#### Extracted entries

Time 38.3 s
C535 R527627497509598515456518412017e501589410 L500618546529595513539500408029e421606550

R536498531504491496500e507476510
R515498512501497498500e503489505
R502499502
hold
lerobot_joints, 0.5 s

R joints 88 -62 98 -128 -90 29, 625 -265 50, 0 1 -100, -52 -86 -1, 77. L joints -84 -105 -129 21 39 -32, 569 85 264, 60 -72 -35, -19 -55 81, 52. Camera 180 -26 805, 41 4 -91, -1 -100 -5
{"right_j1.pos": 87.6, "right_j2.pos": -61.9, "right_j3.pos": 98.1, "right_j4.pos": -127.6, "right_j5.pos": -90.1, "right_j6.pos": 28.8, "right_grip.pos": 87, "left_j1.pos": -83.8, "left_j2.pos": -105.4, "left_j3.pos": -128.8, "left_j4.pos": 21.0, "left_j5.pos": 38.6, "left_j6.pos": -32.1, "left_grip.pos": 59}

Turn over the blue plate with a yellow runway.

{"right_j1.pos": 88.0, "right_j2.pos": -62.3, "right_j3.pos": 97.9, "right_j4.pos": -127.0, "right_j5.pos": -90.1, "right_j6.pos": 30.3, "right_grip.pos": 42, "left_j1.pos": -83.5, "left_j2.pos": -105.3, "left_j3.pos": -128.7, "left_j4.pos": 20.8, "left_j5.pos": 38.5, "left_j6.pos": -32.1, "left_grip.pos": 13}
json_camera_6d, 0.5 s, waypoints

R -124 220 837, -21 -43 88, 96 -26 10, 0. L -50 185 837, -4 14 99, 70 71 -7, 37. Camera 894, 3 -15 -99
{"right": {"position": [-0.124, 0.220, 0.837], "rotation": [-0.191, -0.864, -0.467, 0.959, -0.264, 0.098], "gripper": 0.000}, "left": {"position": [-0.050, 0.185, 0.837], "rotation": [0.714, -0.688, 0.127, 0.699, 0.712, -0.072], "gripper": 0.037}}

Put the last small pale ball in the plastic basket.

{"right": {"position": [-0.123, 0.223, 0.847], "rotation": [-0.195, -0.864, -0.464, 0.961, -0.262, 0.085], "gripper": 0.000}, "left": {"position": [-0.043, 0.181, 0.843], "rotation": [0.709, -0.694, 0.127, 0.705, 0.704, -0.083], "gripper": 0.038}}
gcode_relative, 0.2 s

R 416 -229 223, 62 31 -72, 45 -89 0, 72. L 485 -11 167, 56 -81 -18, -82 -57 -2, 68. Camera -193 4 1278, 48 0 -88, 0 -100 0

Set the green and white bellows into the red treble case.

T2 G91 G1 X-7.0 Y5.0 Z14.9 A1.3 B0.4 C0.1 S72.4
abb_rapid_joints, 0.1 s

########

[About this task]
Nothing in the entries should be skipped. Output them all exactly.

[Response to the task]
Time 38.3 s
C535 R527627497509598515456518412017e501589410 L500618546529595513539500408029e421606550

R536498531504491496500e507476510
R515498512501497498500e503489505
R502499502
hold
lerobot_joints, 0.5 s

R joints 88 -62 98 -128 -90 29, 625 -265 50, 0 1 -100, -52 -86 -1, 77. L joints -84 -105 -129 21 39 -32, 569 85 264, 60 -72 -35, -19 -55 81, 52. Camera 180 -26 805, 41 4 -91, -1 -100 -5
{"right_j1.pos": 87.6, "right_j2.pos": -61.9, "right_j3.pos": 98.1, "right_j4.pos": -127.6, "right_j5.pos": -90.1, "right_j6.pos": 28.8, "right_grip.pos": 87, "left_j1.pos": -83.8, "left_j2.pos": -105.4, "left_j3.pos": -128.8, "left_j4.pos": 21.0, "left_j5.pos": 38.6, "left_j6.pos": -32.1, "left_grip.pos": 59}

Turn over the blue plate with a yellow runway.

{"right_j1.pos": 88.0, "right_j2.pos": -62.3, "right_j3.pos": 97.9, "right_j4.pos": -127.0, "right_j5.pos": -90.1, "right_j6.pos": 30.3, "right_grip.pos": 42, "left_j1.pos": -83.5, "left_j2.pos": -105.3, "left_j3.pos": -128.7, "left_j4.pos": 20.8, "left_j5.pos": 38.5, "left_j6.pos": -32.1, "left_grip.pos": 13}
json_camera_6d, 0.5 s, waypoints

R -124 220 837, -21 -43 88, 96 -26 10, 0. L -50 185 837, -4 14 99, 70 71 -7, 37. Camera 894, 3 -15 -99
{"right": {"position": [-0.124, 0.220, 0.837], "rotation": [-0.191, -0.864, -0.467, 0.959, -0.264, 0.098], "gripper": 0.000}, "left": {"position": [-0.050, 0.185, 0.837], "rotation": [0.714, -0.688, 0.127, 0.699, 0.712, -0.072], "gripper": 0.037}}

Put the last small pale ball in the plastic basket.

{"right": {"position": [-0.123, 0.223, 0.847], "rotation": [-0.195, -0.864, -0.464, 0.961, -0.262, 0.085], "gripper": 0.000}, "left": {"position": [-0.043, 0.181, 0.843], "rotation": [0.709, -0.694, 0.127, 0.705, 0.704, -0.083], "gripper": 0.038}}
gcode_relative, 0.2 s

R 416 -229 223, 62 31 -72, 45 -89 0, 72. L 485 -11 167, 56 -81 -18, -82 -57 -2, 68. Camera -193 4 1278, 48 0 -88, 0 -100 0

Set the green and white bellows into the red treble case.

T2 G91 G1 X-7.0 Y5.0 Z14.9 A1.3 B0.4 C0.1 S72.4
abb_rapid_joints, 0.1 s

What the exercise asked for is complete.